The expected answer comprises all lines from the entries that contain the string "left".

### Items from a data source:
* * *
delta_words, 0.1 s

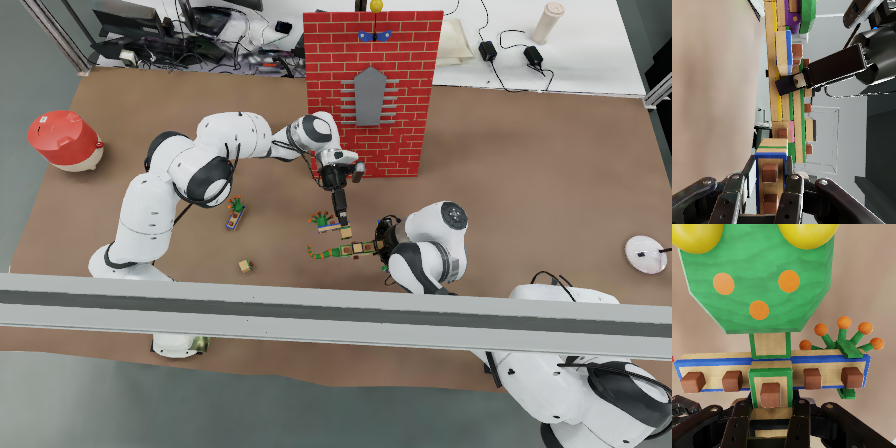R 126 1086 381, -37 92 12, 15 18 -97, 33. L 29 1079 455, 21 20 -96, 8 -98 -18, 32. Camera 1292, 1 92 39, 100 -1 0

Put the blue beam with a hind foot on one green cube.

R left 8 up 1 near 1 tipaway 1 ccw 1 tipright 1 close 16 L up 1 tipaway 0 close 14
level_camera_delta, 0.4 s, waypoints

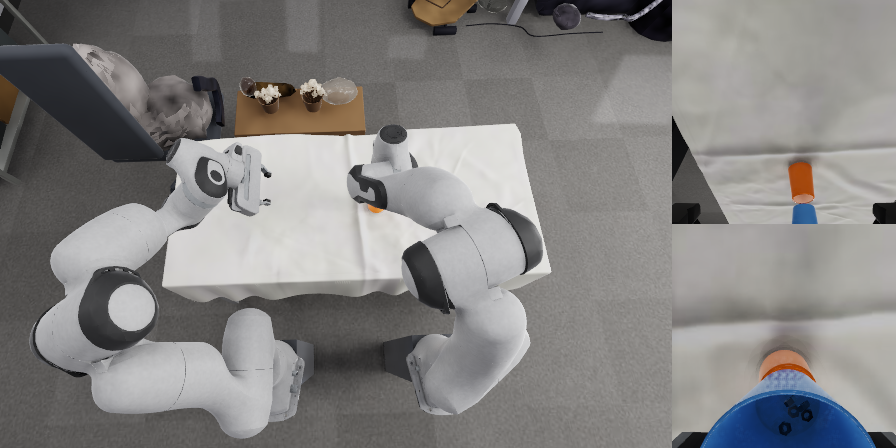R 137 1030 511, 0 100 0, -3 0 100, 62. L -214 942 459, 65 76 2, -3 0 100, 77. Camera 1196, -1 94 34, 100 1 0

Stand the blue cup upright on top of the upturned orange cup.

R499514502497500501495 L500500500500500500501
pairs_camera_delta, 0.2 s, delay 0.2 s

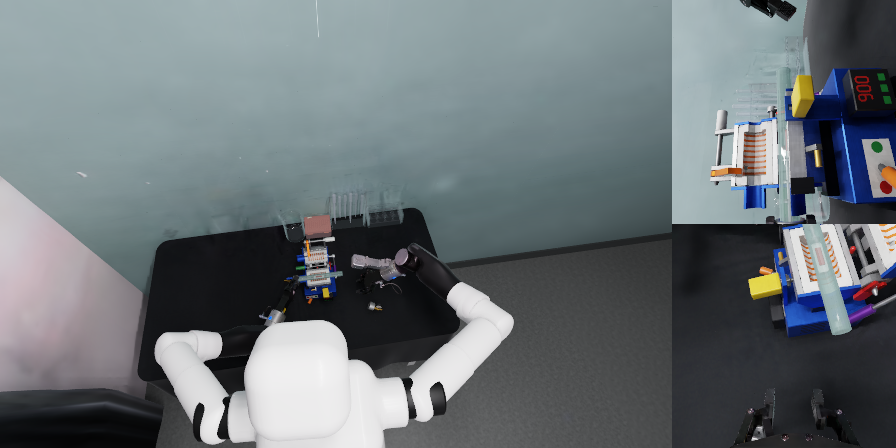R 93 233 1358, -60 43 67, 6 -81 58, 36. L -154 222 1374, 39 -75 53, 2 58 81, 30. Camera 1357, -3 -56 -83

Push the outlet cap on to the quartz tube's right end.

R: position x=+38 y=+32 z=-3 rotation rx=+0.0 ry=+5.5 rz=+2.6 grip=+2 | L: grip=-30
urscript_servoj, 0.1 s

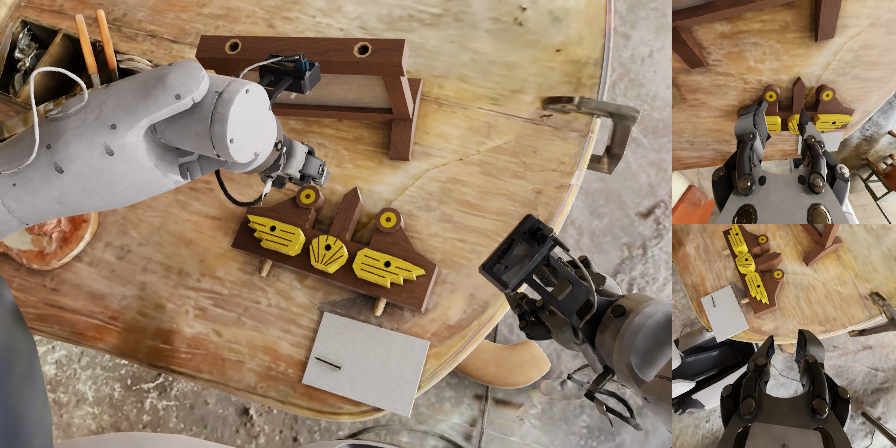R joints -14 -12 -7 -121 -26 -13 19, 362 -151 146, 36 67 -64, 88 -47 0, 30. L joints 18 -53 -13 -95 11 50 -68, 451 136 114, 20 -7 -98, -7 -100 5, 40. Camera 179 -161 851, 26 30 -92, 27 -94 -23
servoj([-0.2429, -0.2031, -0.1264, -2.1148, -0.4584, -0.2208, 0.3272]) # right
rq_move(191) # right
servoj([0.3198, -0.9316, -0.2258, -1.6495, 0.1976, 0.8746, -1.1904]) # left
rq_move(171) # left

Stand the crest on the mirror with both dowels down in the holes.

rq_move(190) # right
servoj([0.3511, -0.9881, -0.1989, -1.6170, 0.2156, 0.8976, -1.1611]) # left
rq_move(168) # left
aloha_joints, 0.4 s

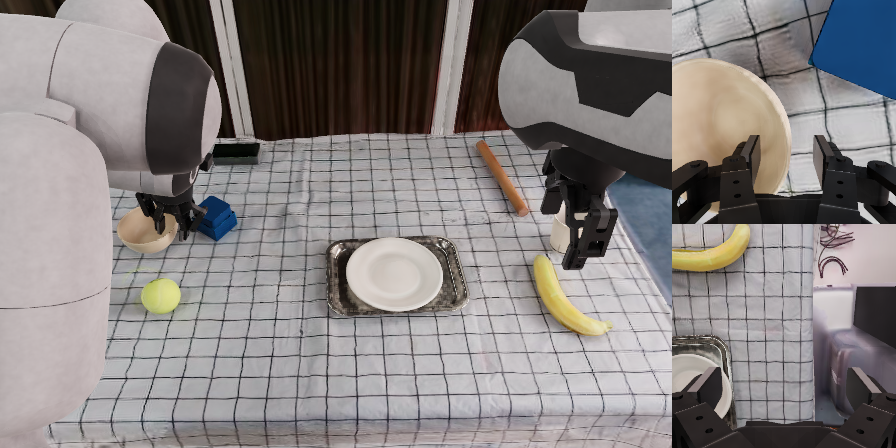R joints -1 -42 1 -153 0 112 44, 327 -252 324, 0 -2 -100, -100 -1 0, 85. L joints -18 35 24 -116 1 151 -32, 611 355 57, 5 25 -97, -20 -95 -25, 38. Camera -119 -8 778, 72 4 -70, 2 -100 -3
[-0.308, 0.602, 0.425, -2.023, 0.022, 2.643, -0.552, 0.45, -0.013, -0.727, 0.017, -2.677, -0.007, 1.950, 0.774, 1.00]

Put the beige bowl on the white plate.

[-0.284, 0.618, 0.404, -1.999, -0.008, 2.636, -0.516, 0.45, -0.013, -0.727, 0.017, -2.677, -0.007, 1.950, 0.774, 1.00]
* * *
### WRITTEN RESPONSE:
R left 8 up 1 near 1 tipaway 1 ccw 1 tipright 1 close 16 L up 1 tipaway 0 close 14
servoj([0.3198, -0.9316, -0.2258, -1.6495, 0.1976, 0.8746, -1.1904]) # left
rq_move(171) # left
servoj([0.3511, -0.9881, -0.1989, -1.6170, 0.2156, 0.8976, -1.1611]) # left
rq_move(168) # left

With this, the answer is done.